Выбрать главу

Тот факт, что мысль о самоубийстве у нее действительно возникала, подтверждается хотя бы тем, что именно в это время она составила завещание — не юридическое, со всеми формальностями, заверенное у нотариуса, — а скорее моральное, эмоциональное, человеческое, такое же — по стилю и духу, — какое оставил в своем блокноте Маяковский, загодя готовясь к смертельному выстрелу. Ни о том, что такое завещание есть, ни тем более о его содержании тогда никто не знал, даже самые близкие люди: его нашли лишь после того, как Лили не стало.

Вообще вторично пережить то, что однажды было уже пережито, с чем уже удалось справиться, преодолеть, возвратиться к жизни, гораздо труднее, чем в первый раз. Особенно после того, как жестокая несправедливость по отношению к убиенным была вроде бы устранена и правда восторжествовала.

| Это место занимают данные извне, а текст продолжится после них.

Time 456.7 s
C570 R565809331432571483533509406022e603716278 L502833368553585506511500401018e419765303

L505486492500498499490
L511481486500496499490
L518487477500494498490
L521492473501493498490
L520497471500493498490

Теперь взялись за нее — не косвенно, а впрямую, — возведя обвинение, чудовищнее которого она не могла и придумать. Кто же она, Лиля Брик, по новой версии, утвержденной на самом верху? Оказывается, не любовь поэта, не его муза, не та, которая сделала все возможное и невозможное, чтобы он занял место, ему подобающее, в обществе, в умах, в истории, а — его убийца! Не только в метафорическом, но едва ли и не в буквальном смысле. Дьяволица, вложившая в руки ему револьвер и понудившая нажать курок. А то и того хуже: участница заговора, итогом которого явилось его убийство, то есть событие, подлежащее рассмотрению не литераторами, а юристами. Наследники тех, кто воистину довел поэта до самоубийства, заметали следы, отводя подозрения от себя и направляя их в ложную сторону.

Такой теперь представала она и против этого обвинения ничего не могла возразить, ибо не только она сама — ни один защитник ее так и не получил трибуну, чтобы вымолвить публично хотя бы одно слово. Жизнь между тем шла к закату, сил становилось все меньше, и не было больше надежды на то, что она дождется того времени, когда фальсификаторы и клеветники будут посрамлены, а их тайные цели — раскрыты.

Но сознание своей правоты оказалось сильнее физической немощи. Чего онаг собственно, могла бы бояться? Непрекращавшейся лжи? Но те, кого она уважала и чтила, как были, так и остались с нею, до остальных же ей вовсе не было дела. Презираемые и низкие люди уязвить не способны, и в полемику с ними люди порядочные вообще не вступают. Офицер не вызывает денщика на дуэль — есть такое давнее и непреложное правило, оставшееся неизменным и после тсцго, как времена рыцарства прошли, а правила чести будто бы перестали существовать. Да и возраст, и возраст… В семьдесят семь лет начинаешь по-другому смотреть на многое, и жизненные ценности предстают в ином свете.

Печальным дополнением к тем «радостям», которые принесла ей огоньковско-известинская атака, явился выход полумемуарной книги Валентина Катаева «Трава забвения». С этим писателем (скорее, с Катаевым-человеком, а не Катаевым-писателем) у нее еще в конце двадцатых возник какой-то тщательно зашифрованный в переписке с Маяковским и никогда не прокомментированный ею конфликт — оттого все написанное им в этой книге и имевшее к ней самой и близким к ней людям прямое отношение воспринималось с особенной остротой. «Сплошная беспардонная брехня» — так отозвалась она о «Траве забвения» в письме к Эльзе. И дальше: «Все наврано!! Все было абсолютно не так. (Речь идет о том последнем, поистине трагическом, вечере, который Маяковский провел у Катаева накануне самоубийства. — А. В.). Черт знает что!..»

Эльза отнеслась к сочинению маститого советского классика совершенно иначе. Не эмоционально, а профессионально: «Необычайная точность описаний заставляет верить тому, как прошел канун смерти Маяковского». Дальнейшее обсуждение не состоялось: сестры предпочли уклониться от спора, который все равно не мог привести к «общему знаменателю».

В самый разгар воронцовско-колосковской травли гонениям — иначе, естественно, и совсем по другому поводу — подверглись и Плисецкая с Щедриным. Балет «Кармен-сюита», созданный композитором по мотивам Бизе специально для Майи, был на грани запрета за «эротическую хореографию». Вся сталинская рать в музыке присоединилась к хору хулителей. Композитора и балерину поддержал Шостакович. Наряду с другими деятелями культуры, вставшими на защиту искусства от малограмотных администраторов и злопыхатели, оказались Лиля и Катанян. Порочный принцип «защити сначала себя, а потом защищай других» был им совершенно чужд. Как и чуждо уныние, отравляющее настроение близким.